I carry my orphaned niece in my bosom and a bulging rucksack on my sore back. My home is all there, fifteen kilo or less. Although my legs can barely bear all this weight, I continue to put one foot in front of the other ― that's all I can manage.

A bank of dark clouds rising from the horizon, blackening the mood of all living things. We can’t hear it, but I'm sure the artillery won't stop firing. Nobody talks, we've banished all our thoughts. As I was crossing the border into safety, I saw a blackbird sitting on a tree watching me. She asked wordlessly: “Why are you, O why are you abandoning your own country?” I could find no answer ― I just burst into tears.
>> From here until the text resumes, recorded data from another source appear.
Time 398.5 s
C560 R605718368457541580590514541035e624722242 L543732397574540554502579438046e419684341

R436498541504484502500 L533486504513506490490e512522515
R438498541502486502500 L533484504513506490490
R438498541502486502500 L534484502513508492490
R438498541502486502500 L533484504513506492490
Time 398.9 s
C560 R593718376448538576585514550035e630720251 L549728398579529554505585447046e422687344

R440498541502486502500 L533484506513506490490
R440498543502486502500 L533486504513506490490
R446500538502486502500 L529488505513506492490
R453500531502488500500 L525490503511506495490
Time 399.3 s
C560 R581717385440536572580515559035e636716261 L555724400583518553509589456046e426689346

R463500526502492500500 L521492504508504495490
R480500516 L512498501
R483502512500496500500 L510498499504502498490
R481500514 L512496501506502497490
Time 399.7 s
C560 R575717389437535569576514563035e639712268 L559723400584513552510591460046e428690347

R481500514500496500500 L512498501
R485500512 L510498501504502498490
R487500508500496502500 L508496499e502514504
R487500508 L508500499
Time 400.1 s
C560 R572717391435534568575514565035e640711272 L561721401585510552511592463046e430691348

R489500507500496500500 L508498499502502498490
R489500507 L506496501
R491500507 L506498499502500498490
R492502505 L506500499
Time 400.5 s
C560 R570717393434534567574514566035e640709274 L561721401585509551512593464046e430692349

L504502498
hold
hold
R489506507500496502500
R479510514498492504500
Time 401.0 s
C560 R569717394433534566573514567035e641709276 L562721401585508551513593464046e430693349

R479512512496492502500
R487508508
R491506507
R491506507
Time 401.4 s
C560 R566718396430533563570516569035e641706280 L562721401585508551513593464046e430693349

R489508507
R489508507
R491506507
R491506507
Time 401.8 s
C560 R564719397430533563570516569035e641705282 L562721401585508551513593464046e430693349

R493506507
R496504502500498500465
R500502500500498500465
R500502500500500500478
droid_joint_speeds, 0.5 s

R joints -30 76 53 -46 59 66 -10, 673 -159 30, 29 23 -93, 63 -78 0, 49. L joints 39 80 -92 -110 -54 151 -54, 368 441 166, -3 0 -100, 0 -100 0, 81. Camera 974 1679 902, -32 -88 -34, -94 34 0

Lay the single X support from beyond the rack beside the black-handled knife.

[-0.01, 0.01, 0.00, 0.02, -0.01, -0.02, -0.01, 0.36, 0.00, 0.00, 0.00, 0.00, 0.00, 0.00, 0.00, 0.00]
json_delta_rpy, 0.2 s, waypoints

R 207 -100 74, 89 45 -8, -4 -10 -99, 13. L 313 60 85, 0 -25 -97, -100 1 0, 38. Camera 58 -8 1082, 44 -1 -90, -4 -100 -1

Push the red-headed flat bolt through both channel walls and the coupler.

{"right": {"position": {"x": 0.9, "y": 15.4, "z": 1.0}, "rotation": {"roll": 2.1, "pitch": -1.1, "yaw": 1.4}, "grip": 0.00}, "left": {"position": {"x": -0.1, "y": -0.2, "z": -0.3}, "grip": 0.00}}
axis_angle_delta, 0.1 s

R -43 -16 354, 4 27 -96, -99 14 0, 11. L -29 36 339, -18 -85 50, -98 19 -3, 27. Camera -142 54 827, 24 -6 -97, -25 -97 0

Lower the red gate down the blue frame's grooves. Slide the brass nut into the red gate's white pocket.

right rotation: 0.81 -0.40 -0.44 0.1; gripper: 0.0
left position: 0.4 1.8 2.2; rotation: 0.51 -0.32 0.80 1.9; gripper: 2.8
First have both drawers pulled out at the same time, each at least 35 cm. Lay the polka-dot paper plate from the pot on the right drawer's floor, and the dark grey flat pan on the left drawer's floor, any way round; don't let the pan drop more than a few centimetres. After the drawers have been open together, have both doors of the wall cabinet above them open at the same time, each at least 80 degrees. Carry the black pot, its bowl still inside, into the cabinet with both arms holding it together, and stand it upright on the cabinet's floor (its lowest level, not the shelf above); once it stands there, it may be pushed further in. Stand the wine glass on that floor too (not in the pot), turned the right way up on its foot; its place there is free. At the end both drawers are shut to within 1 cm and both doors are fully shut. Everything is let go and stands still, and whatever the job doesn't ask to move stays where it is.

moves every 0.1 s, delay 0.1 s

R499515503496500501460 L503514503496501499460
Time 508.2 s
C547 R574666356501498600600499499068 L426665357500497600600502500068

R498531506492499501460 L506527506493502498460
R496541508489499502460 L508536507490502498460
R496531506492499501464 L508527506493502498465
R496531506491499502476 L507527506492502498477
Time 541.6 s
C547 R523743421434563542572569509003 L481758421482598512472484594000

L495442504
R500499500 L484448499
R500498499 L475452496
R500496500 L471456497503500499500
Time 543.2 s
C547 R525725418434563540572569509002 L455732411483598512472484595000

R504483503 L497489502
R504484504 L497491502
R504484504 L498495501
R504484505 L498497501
It's a picture in my mind, a promise generously given to me ― a quiet corner in a Berlin green space with a welcoming sign saying, YOU’VE ARRIVED! A fifteen hundred kilometer trek from where the bombs are falling, where I once lived. “You’ll make a new home, you’ll find peace!” they say. The baby's been crying the whole way: tears will now be her life, her shape ― if she lives. If I live.

The blackbird is following us, like a surveillance drone, or perhaps our guardian angel? But all the angels have lost their wings, and my niece’s teddy bear has got a bullet hole right in its middle. And yet she hugs her bear close to her chest, and as I struggle to go from one step to the next, they're both listening to my fretful heartbeat.

"We’ll give you your own soil!" they’ve promised. I know I need that to help my niece strike roots and grow. She’ll forget her dad’s face and her mum’s voice, but I’m confident that ‘geschafft’ won’t be the only thing, nor the first word, she’ll learn to say.